Comment 24 Denis Roy CLA 2012-11-28 16:07:06 EST
(In reply to comment #23)
> Having said that, if we didn't have a wildcard cert, what would be the exact
> behaviour? If someone went to orionhub.org they would be redirected to
> HTTPS, but if they went to mycoolsite.orionhub.org it would remain raw HTTP?
> It's possible this protocol flipping might reveal some bad assumptions in
> our code but we can likely address them to support this.
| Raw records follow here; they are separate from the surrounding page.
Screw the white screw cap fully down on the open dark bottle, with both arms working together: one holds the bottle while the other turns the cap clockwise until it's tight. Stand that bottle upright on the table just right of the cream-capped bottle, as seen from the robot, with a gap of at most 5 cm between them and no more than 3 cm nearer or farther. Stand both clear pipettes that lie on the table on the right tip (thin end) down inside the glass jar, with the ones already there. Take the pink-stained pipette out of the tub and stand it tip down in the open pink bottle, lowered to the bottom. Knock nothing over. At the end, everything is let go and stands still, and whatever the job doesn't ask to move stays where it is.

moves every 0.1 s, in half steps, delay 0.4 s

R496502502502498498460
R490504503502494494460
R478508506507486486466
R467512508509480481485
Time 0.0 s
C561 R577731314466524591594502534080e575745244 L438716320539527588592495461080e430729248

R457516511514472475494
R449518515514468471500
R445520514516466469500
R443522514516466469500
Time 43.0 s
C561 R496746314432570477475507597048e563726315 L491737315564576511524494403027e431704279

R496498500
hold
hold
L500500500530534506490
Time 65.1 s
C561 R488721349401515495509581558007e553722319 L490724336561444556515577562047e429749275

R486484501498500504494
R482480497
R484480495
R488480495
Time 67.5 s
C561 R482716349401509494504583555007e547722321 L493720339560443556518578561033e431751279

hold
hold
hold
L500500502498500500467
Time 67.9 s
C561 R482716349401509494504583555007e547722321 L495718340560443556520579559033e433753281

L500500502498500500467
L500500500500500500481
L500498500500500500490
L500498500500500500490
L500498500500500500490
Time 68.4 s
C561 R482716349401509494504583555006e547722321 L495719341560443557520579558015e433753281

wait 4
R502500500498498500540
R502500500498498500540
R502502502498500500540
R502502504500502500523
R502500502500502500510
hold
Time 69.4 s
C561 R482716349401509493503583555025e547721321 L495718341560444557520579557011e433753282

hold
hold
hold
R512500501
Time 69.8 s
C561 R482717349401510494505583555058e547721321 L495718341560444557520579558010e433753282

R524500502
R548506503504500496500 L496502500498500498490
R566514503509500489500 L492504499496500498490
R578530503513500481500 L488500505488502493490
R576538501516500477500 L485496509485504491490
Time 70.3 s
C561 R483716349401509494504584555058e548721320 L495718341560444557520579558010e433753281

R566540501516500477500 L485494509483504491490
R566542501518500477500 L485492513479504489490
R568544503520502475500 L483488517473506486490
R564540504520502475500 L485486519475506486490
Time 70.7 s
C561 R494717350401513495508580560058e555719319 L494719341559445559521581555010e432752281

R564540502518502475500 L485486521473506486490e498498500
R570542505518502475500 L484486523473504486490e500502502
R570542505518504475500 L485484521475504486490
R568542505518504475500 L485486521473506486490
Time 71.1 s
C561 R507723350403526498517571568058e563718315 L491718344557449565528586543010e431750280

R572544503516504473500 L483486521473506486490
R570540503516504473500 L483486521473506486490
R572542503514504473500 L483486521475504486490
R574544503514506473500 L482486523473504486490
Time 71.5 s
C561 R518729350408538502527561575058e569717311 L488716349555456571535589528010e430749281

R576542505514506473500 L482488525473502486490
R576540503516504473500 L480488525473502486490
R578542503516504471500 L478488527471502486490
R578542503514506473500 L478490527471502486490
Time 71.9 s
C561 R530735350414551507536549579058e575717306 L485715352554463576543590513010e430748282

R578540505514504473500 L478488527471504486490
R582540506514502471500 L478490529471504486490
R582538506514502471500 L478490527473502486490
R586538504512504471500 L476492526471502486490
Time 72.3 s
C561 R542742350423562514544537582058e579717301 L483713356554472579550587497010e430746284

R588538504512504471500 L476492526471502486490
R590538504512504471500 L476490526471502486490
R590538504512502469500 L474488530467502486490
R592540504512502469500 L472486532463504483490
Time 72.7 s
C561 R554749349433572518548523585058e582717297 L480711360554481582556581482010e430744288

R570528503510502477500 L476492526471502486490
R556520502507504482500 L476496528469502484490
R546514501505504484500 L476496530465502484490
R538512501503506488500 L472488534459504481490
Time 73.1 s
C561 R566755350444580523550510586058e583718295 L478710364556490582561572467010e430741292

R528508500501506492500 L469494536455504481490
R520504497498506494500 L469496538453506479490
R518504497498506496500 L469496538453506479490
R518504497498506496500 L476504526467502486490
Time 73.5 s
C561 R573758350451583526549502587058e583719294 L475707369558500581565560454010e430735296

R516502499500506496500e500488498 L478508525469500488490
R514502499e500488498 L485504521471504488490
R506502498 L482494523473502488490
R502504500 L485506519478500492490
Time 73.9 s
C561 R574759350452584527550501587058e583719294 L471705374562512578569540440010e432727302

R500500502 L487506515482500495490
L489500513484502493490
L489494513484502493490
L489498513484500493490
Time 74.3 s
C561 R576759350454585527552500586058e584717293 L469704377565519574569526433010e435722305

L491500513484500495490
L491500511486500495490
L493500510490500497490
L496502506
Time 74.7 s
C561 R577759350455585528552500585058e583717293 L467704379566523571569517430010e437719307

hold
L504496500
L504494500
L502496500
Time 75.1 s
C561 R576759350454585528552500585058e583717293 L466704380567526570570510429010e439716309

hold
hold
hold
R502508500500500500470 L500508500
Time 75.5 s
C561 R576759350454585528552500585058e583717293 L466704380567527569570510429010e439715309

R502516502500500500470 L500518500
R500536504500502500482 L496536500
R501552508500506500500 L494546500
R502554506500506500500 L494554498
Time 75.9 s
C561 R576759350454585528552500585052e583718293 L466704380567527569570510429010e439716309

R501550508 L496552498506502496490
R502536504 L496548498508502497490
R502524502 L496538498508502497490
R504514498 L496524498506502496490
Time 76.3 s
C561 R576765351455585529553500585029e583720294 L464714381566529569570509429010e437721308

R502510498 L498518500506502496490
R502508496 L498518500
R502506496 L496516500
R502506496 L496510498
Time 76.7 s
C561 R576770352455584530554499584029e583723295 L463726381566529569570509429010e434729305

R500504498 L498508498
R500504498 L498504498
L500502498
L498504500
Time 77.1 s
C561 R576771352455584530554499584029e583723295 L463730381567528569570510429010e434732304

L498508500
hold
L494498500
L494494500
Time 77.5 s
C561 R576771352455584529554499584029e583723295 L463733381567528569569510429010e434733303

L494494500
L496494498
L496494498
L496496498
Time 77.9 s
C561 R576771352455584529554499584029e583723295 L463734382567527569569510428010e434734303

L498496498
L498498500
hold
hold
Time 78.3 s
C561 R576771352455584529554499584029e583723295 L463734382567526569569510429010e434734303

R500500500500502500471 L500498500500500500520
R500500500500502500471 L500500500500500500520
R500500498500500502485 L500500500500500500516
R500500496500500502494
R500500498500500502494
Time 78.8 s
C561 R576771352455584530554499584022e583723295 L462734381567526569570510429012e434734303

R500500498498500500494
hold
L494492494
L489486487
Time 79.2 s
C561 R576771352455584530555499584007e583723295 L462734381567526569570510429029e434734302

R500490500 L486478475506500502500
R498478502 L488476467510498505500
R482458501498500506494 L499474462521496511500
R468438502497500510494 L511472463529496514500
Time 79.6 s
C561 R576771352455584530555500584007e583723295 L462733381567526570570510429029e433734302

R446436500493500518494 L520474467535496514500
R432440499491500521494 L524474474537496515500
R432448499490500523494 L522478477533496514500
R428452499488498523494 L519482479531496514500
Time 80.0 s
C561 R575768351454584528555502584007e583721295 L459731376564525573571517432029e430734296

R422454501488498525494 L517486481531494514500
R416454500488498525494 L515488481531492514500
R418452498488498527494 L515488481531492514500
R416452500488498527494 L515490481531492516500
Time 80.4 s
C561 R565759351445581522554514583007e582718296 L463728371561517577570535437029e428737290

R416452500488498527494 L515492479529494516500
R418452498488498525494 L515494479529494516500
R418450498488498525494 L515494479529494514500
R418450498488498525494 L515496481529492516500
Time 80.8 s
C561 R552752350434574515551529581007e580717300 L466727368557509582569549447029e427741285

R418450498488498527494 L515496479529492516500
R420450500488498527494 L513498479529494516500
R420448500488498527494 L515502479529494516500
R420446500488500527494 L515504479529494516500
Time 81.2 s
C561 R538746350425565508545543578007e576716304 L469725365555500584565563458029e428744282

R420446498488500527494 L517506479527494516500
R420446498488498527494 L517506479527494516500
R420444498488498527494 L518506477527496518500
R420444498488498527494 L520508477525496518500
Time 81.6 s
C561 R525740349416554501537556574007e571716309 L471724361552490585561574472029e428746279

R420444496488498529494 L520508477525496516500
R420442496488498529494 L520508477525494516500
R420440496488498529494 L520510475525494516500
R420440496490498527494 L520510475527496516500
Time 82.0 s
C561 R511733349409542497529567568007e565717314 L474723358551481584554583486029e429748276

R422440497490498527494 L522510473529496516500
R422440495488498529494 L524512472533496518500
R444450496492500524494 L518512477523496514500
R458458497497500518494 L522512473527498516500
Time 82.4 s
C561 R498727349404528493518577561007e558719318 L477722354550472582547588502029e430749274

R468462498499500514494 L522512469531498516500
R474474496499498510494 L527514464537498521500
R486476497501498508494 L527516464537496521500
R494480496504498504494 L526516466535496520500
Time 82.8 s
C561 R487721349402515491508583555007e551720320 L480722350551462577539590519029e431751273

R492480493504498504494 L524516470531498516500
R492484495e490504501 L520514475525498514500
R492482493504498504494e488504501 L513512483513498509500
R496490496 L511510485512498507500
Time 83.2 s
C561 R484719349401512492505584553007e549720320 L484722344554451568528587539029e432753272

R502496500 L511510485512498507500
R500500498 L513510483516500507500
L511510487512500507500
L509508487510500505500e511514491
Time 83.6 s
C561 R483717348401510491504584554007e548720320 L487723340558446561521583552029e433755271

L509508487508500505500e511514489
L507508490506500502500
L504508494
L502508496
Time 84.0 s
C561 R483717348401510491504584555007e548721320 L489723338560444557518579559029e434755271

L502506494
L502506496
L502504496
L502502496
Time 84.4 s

That would be the exact behaviour.  wildcard certs are more expensive, but in this case they make sense.  We'll go with the wildcard cert for 2yrs and when I'm told to cut my budget we'll revisit in 2014  :-)
Comment 25 Denis Roy CLA 2012-11-30 15:16:01 EST
I've just switched orionhub.org to https ... can anyone else test it out?
Comment 26 Ken Walker CLA 2012-11-30 15:21:05 EST
4 of us are going to poke around and see if it's normal...
Comment 27 Ken Walker CLA 2012-11-30 15:25:25 EST
We need to make the following orion.conf change:

orion.auth.host=http://orionhub.org
to
orion.auth.host=https://orionhub.org

so that OpenID and Persona logins work.  I've made the change and am going to restart the server in a minute
Comment 28 Denis Roy CLA 2012-11-30 15:30:51 EST
Thanks, Ken.  I fired up wireshark on my home computer, logged into orionhub.org, cloned a git repo from git.eclipse.org, did a few things, and confirmed that all network traffic was on the encrypted channel.

Yesterday I also brought the server up to the current SLES patchlevel, which required a reboot.

I think we're in good shape now.
Comment 29 Ken Walker CLA 2012-11-30 15:36:26 EST
Yup, after my change we can now login using Persona and OpenID again!

Very cool! Thanks
Comment 30 Denis Roy CLA 2012-11-30 15:40:00 EST
Awesome, thanks.  Let's consider this done.